R:Ai giovani il mare può offrire tantissime possibilità, di svago, di sport, di conoscenza dell’ambiente, di viaggi, di libertà.

D: Come tu stessa dici, hai usato un doppio registro, in alcuni capitoli descrivi delle persone, in altri racconti la tua storia. Questa struttura è stata voluta o è emersa singolarmente?

R: Era un pomeriggio piovoso e ho iniziato a scrivere. Non ho cercato di strutturare il pensiero. E’ stato tutto molto spontaneo. Man mano che scrivevo, i ricordi affioravano. Mi è sembrato giusto usare due linguaggi.

D: Proprio parlando dei capitoli, bellissima l’idea di suddividere il testo in “Onde“. Come ti è venuta questa idea? Leggendo si ha spesso l’impressione di ascoltare, tra un capitolo e l’altro, il rumore dell’acqua che viene e torna via. E’ capitato anche a te mentre scrivevi?

R: Devo rivelarti che l’idea non è mia, ma è un suggerimento dell’editore. Ma devo anche aggiungere che l’idea di queste onde che si rincorrevano nei capitoli mi è piaciuta subito e l’ho trovata molto suggestiva ma soprattutto, in quel momento, ho avuto l’impressione di essere stata capita perché io e l’editore eravamo, per restare in tema, sulla stessa “lunghezza d’onda”.

D: Racconti anche le tue esperienze formative e lavorative. Mi ha molto interessato il tuo viaggio in Francia, un Erasmus ante-litteram. Consiglieresti ai giovani esperienze di questo tipo? Torni spesso in Francia? Senti di avere ancora un legame profondo con quel paese?
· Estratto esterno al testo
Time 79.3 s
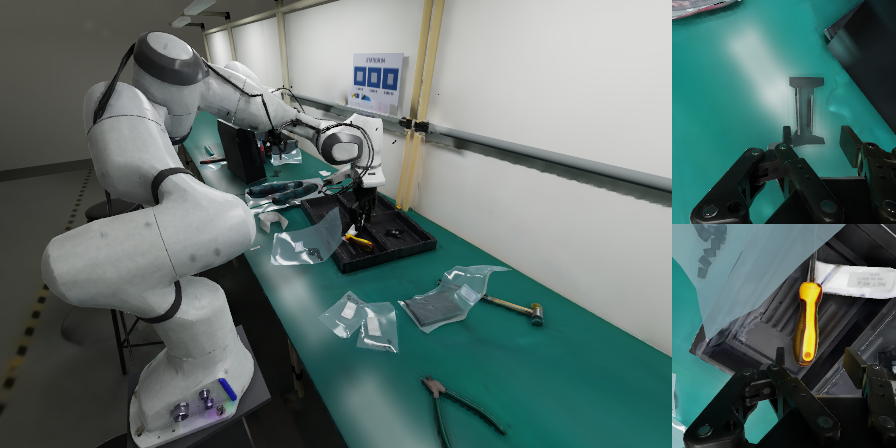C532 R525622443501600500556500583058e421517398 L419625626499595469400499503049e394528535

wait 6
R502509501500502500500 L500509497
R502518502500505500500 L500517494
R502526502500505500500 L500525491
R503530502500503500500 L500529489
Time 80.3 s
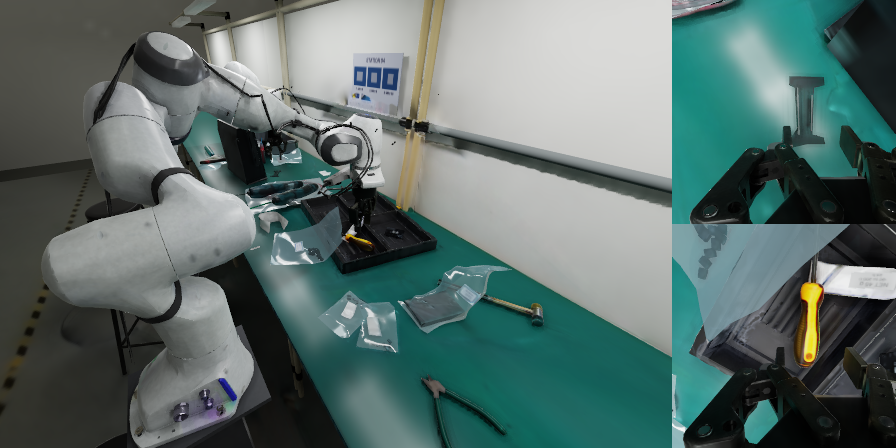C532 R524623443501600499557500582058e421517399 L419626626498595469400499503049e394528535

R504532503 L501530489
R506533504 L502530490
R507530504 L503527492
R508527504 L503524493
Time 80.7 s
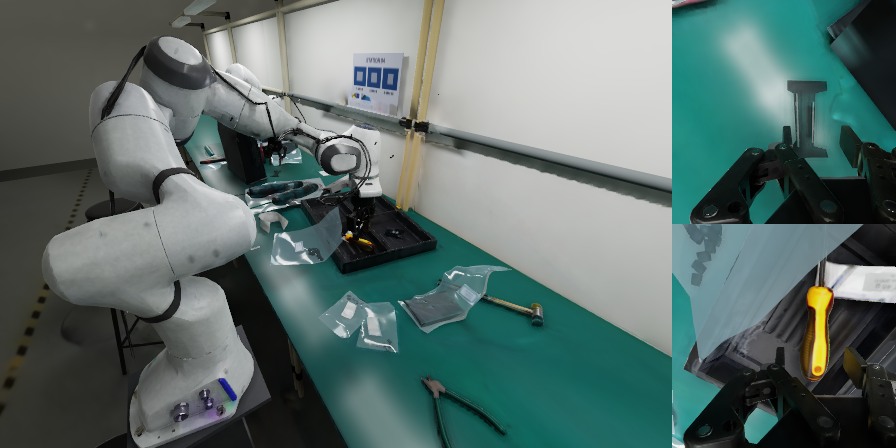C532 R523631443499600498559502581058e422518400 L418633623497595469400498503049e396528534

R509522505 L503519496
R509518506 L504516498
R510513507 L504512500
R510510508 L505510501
R: E’ stata un’esperienza molto bella, mi ha aiutato a crescere e a confrontarmi con altre culture e diverse concezioni del vivere. Certo, consiglio ai giovani esperienze come queste o diverse. L’importante è viaggiare e conoscere altri mondi. Sì, sono tornata altre volte in Francia, ma non ho ritrovato la magia di quegli anni. Non so se ho un legame profondo, ma devo ammettere che la Francia esercita su di me un grande fascino.

D: Il tuo libro riesce a far percepire la sensazione eterea del Tempo che scorre via. Lo definiresti un libro nostalgico? Caratterialmente sei nostalgica?
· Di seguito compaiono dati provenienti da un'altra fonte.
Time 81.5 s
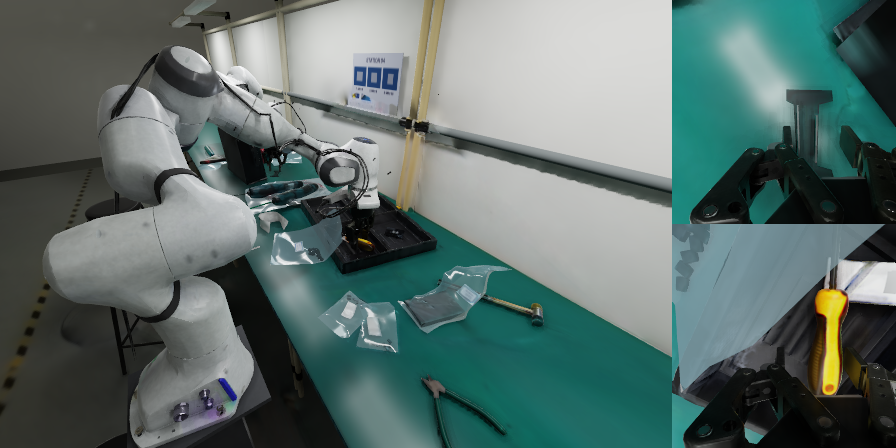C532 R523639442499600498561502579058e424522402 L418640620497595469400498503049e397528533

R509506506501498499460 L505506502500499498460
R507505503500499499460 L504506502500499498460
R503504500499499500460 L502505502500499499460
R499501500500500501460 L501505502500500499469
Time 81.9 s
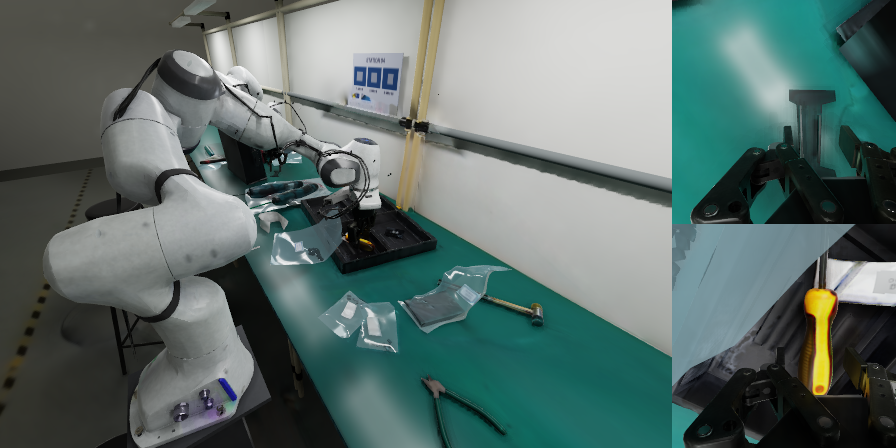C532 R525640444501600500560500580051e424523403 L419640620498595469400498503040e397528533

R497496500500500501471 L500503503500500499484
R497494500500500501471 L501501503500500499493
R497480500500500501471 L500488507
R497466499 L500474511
R: No, non vuole essere un libro nostalgico. Racconta una storia e la nostalgia fa parte della vita. Non credo di essere nostalgica

D: Un’altra tua grande passione è la scuola; come la cambieresti? Cosa vorresti portare nella scuola del futuro e cosa vorresti togliere?

R: Questa domanda richiede una lunga risposta. 
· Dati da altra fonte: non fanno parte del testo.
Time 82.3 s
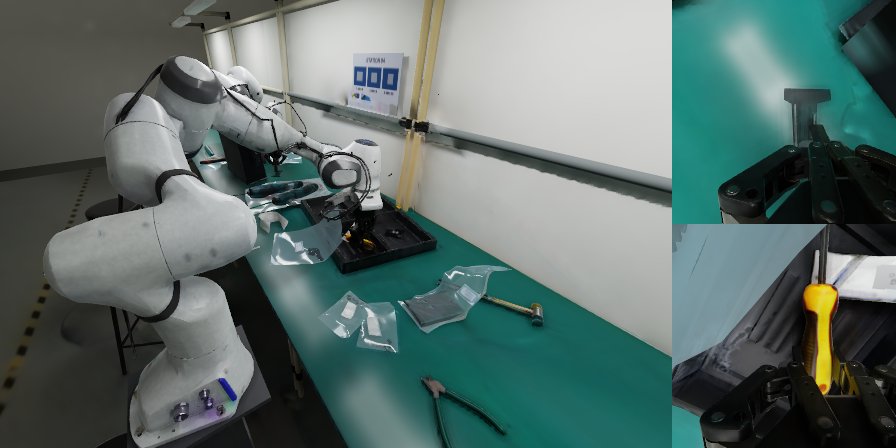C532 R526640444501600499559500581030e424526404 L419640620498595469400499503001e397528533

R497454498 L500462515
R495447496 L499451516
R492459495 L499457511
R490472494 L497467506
Alla scuola ho dedicato un mio precedente libro: ”Per chi suona la campanella”, pubblicato da Valore Scuola.

La scuola rappresenta una grande opportunità per tutti. Dall’importanza che si dà all’istruzione dipende il futuro di un paese. E invece, in questi ultimi anni, la scuola pubblica subisce continuamente molti tagli, troppi e ingiustificati, da parte del Governo.

D: Ma come tu stessa dici, non tutto finisce con la scuola e con il mare, ti occupi anche di giornalismo. Cosa ha rappresentato il giornalismo nella tua vita? Quali aspetti cerchi di privilegiare nella tua “seconda vita” da giornalista?

R: Il giornalismo mi ha rivelato il grande potere delle parole e l’importanza di raccontare la realtà. In questi anni mi sono occupata di scuola, cinema, arte, ambiente, libri e ogni volta ho allargato i miei orizzonti e ho imparato qualcosa di nuovo. Detesto, invece, seguire la cronaca nera, non ho voglia di soffermare la mia attenzione sulla violenza del mondo. Mi piace, poi, come racconto anche nel libro, conoscere “da vicino” persone che non fanno parte della mia vita di tutti i giorni: registi, scrittori, attori, artisti, politici. A volte mi è capitato di incontrare persone davvero “speciali” e, in quei momenti, ho pensato che questo privilegio, che il giornalismo offre, è sicuramente uno degli aspetti positivi di questo mestiere.

D: Sei una persona poliedrica e con moltissimi interessi, hai mai pensato che l’ambiente socio-culturale italiano, penalizzi persone con molti interessi a vantaggio di personalità più “monocromatiche”?

R: Sì, ho molti interessi ma un’unica passione: mi piace scrivere e forse è proprio questa passione a tenerli legati tutti. Certo il nostro mondo richiede sempre di più una cultura specialistica, ma se da una parte è un bene, dall’altra , secondo me, è anche un impoverimento. Ho conosciuto, ad esempio, dei medici, che nel loro ristretto campo specialistico, erano bravissimi, ma se uscivi da quell’ambito, sembravano quasi ignoranti.

D: Come hai incontrato la Germani Editore? E come sono i tuoi rapporti con la casa editrice?

R:Avevo letto alcuni libri di Germani Editore. Mi erano piaciuti e ho pensato di contattarli. Ho scoperto, così, un editore intelligente, sensibile, che “cura” con passione i libri che pubblica. Sono sicura che farà molta strada.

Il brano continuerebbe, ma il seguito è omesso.